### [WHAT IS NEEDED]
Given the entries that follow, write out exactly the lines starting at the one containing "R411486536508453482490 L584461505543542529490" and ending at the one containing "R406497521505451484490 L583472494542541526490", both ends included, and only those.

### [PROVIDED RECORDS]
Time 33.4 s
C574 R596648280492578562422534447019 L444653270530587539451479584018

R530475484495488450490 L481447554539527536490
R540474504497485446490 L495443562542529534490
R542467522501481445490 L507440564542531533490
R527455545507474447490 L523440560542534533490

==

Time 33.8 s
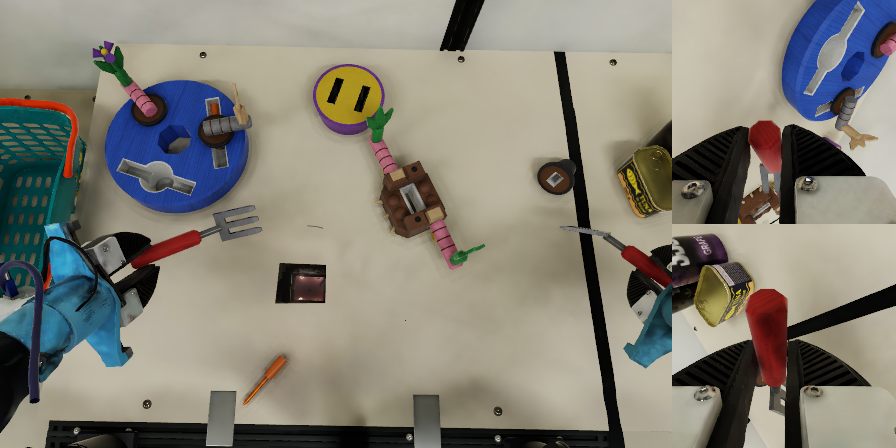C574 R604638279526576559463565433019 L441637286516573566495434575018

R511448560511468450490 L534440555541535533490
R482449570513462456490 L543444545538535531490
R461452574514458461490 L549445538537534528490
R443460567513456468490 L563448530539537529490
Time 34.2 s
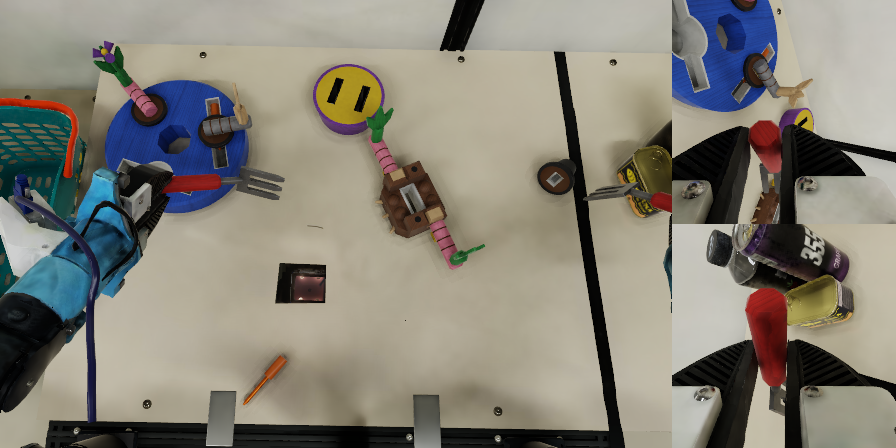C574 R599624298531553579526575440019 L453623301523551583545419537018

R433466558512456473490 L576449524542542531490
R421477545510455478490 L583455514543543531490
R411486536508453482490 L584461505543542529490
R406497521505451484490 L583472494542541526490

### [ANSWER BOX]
R411486536508453482490 L584461505543542529490
R406497521505451484490 L583472494542541526490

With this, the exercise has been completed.